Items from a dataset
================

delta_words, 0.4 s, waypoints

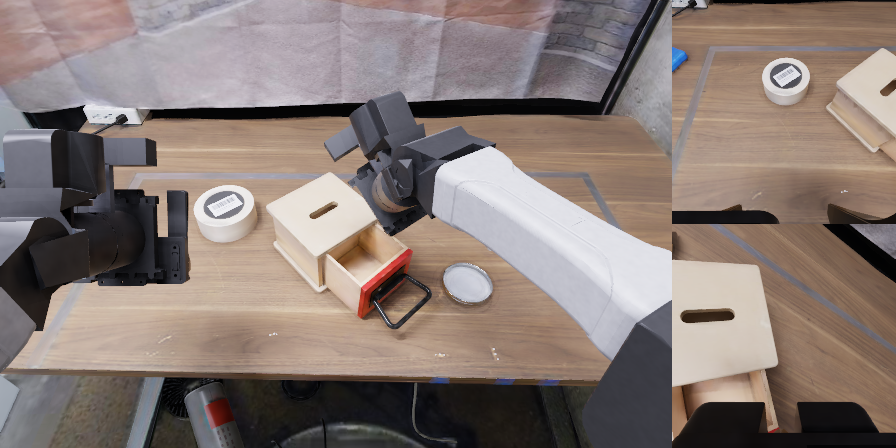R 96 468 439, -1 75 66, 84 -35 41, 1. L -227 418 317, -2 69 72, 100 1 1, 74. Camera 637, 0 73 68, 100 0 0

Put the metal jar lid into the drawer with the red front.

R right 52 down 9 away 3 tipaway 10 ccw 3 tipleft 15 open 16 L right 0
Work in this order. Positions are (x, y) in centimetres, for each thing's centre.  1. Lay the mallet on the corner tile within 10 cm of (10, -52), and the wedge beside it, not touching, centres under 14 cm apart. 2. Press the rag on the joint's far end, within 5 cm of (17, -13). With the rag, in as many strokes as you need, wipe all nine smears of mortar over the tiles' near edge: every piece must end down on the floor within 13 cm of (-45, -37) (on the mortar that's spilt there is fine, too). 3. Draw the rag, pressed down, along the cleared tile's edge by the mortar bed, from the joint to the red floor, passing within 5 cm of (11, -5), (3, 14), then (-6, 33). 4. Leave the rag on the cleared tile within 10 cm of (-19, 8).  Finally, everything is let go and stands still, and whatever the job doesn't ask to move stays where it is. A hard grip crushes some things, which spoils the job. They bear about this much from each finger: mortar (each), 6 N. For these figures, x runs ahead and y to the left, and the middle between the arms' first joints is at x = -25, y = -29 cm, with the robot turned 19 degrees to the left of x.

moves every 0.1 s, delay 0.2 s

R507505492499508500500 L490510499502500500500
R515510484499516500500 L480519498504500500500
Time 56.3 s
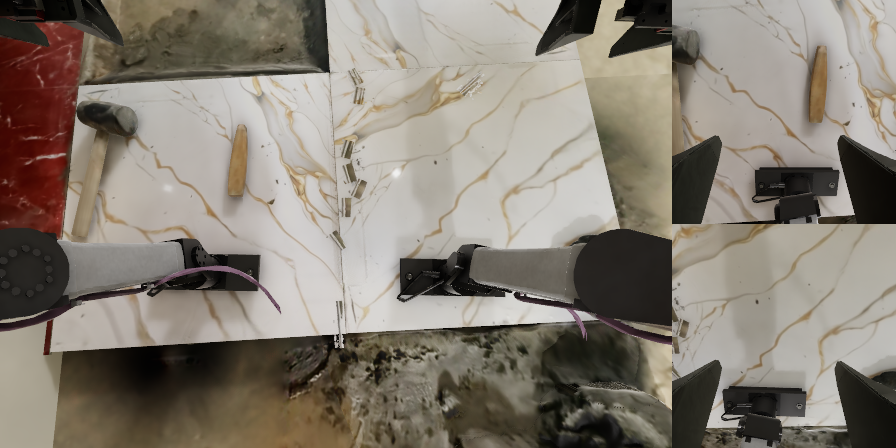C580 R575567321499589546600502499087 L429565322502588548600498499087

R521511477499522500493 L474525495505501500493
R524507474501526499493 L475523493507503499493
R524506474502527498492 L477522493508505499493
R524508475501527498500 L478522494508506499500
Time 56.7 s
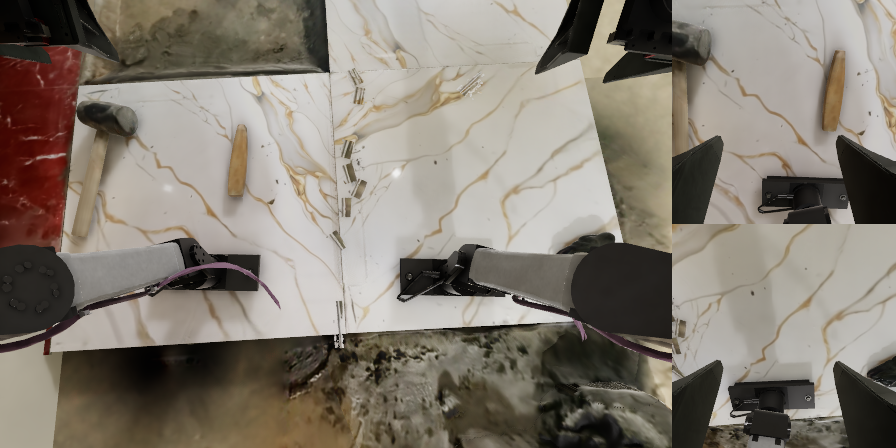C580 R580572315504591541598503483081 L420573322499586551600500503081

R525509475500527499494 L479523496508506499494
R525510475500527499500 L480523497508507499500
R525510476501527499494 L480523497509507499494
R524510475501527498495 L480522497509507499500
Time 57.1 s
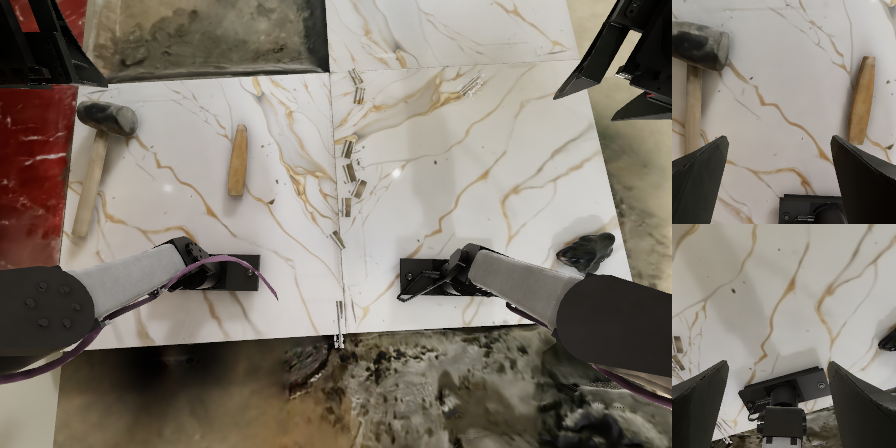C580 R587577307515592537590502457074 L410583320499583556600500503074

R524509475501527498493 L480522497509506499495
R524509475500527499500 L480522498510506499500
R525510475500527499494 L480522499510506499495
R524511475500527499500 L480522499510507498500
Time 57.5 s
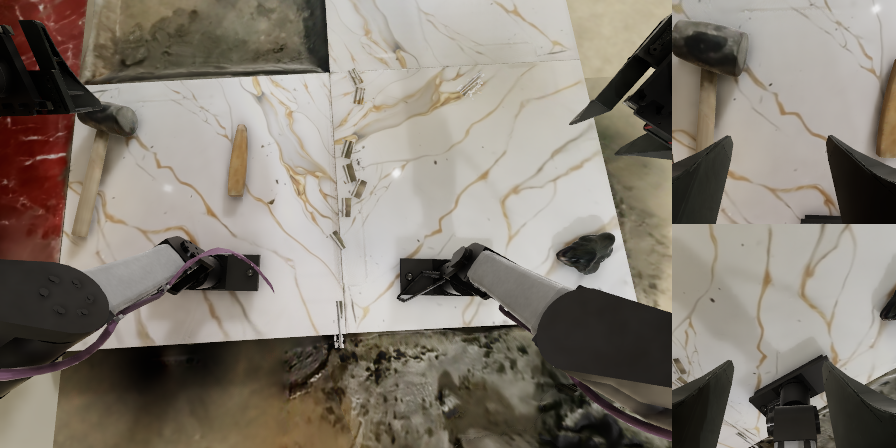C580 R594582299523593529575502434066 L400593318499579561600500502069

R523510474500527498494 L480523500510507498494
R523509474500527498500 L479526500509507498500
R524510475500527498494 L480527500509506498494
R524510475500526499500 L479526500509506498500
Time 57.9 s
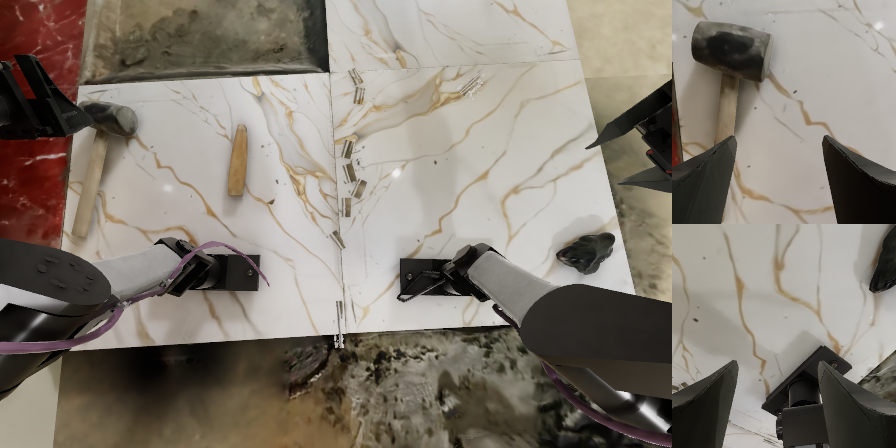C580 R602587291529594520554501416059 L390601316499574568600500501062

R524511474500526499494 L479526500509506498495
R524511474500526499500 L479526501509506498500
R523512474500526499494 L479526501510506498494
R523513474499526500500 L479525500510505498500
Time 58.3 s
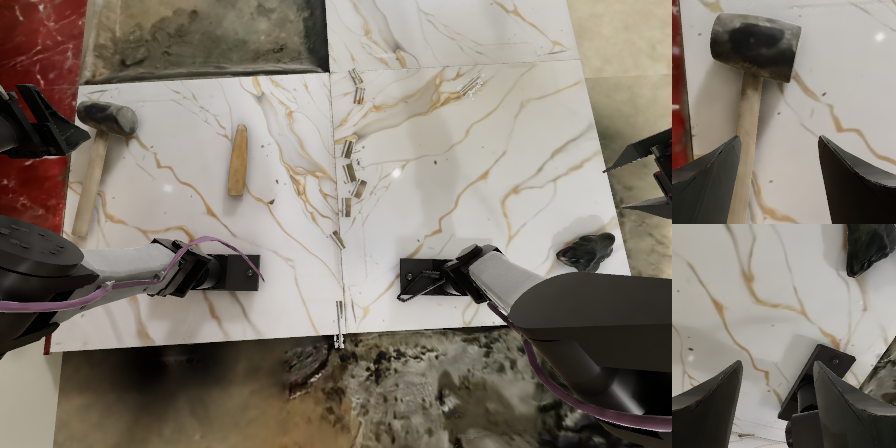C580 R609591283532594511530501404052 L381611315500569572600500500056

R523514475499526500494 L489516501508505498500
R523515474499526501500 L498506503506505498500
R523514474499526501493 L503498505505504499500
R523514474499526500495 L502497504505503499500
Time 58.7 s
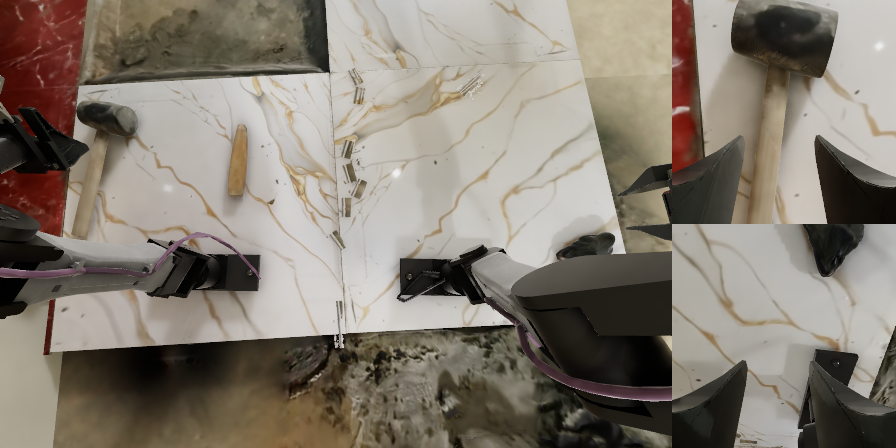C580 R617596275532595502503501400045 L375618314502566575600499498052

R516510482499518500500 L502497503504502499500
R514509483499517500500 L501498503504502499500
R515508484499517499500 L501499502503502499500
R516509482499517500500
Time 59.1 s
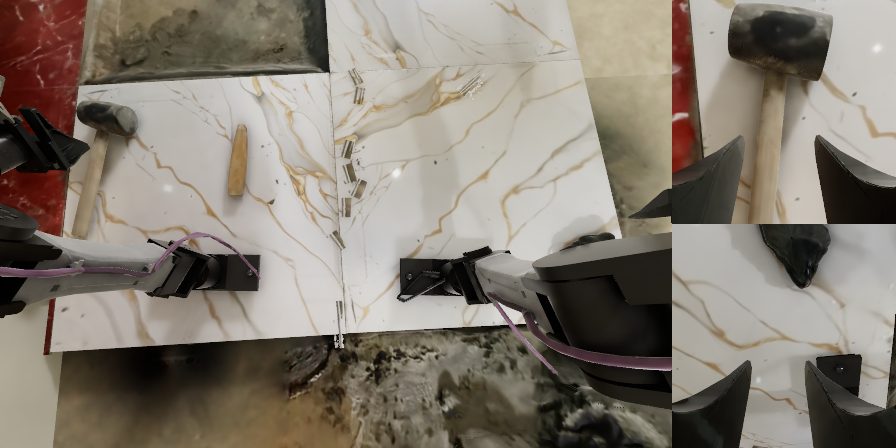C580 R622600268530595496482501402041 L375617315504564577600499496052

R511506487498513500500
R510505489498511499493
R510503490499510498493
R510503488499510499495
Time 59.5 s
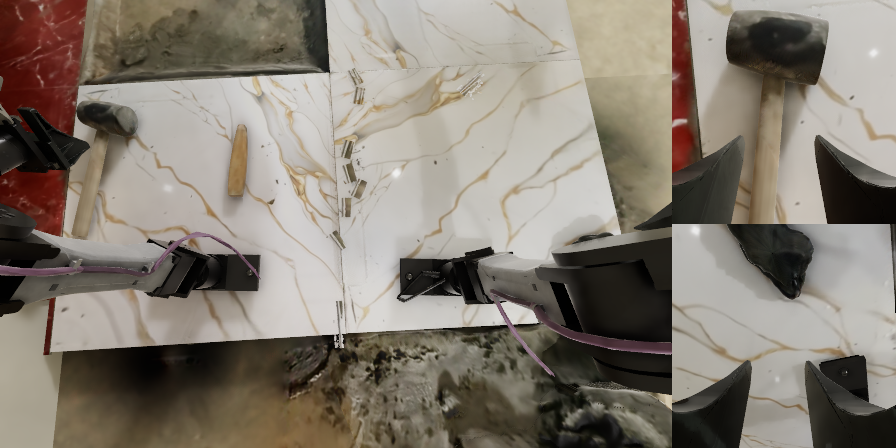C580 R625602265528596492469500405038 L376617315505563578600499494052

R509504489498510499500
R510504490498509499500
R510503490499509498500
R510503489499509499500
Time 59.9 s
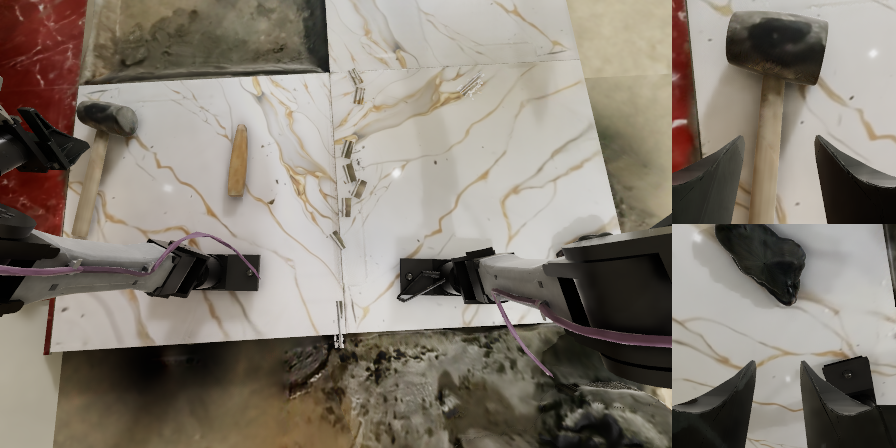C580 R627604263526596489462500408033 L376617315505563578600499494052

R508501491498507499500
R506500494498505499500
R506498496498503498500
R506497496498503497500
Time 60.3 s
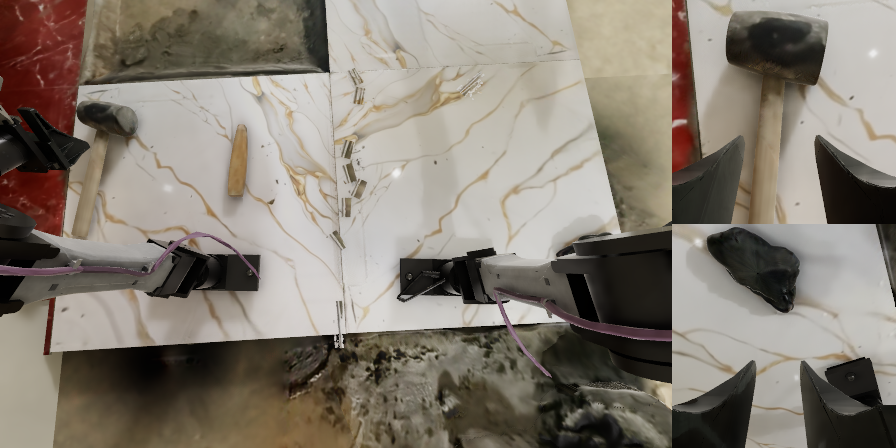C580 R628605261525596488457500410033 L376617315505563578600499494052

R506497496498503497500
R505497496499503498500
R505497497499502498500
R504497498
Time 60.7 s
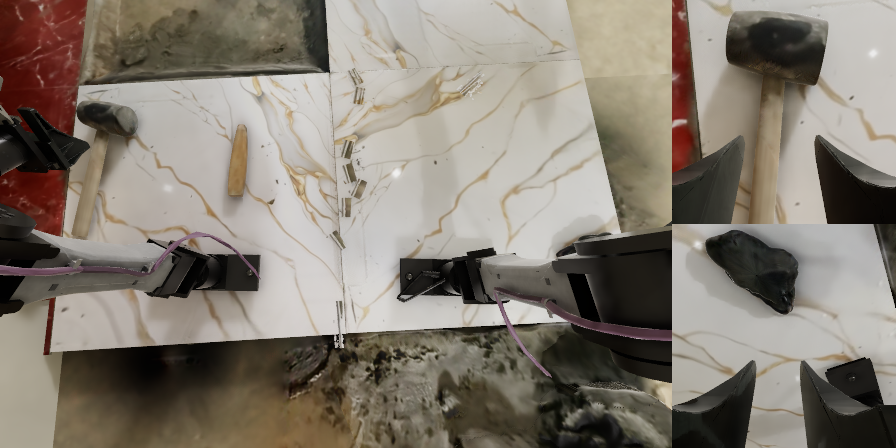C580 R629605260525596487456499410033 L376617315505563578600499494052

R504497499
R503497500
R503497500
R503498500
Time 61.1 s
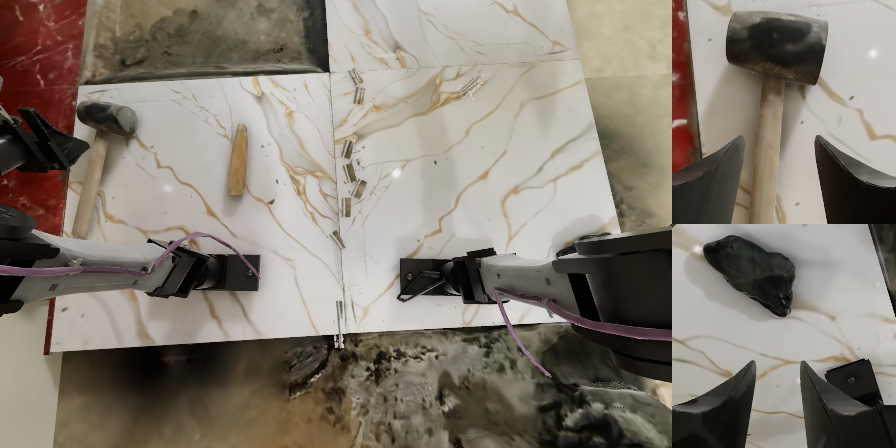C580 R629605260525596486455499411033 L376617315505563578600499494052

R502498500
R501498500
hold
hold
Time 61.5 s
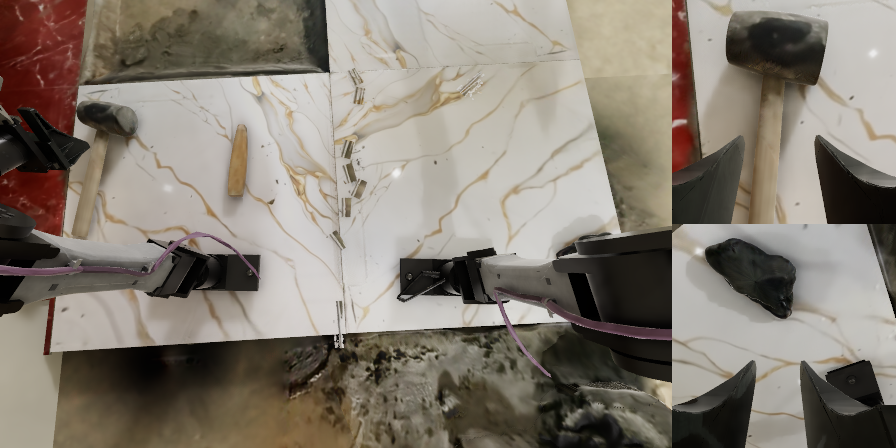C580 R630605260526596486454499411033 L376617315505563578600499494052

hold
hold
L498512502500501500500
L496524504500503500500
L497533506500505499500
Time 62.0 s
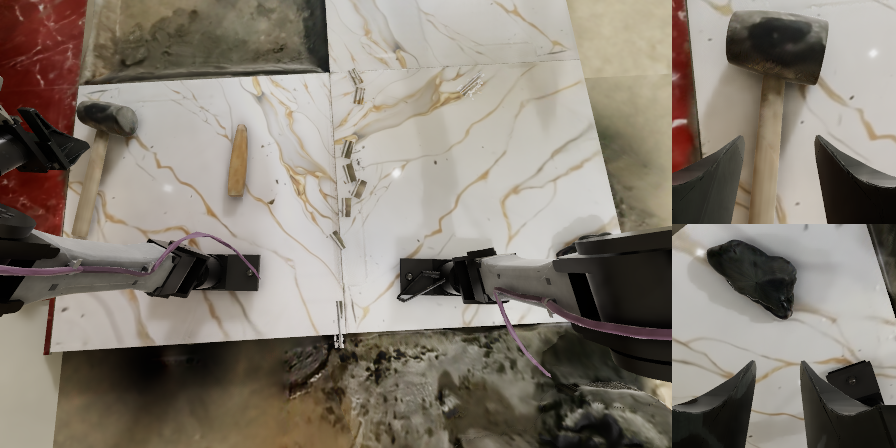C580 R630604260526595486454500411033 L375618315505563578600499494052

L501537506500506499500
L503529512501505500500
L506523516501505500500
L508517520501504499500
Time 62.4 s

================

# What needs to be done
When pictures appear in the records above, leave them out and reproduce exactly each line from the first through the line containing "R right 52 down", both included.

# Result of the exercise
delta_words, 0.4 s, waypoints

R 96 468 439, -1 75 66, 84 -35 41, 1. L -227 418 317, -2 69 72, 100 1 1, 74. Camera 637, 0 73 68, 100 0 0

Put the metal jar lid into the drawer with the red front.

R right 52 down 9 away 3 tipaway 10 ccw 3 tipleft 15 open 16 L right 0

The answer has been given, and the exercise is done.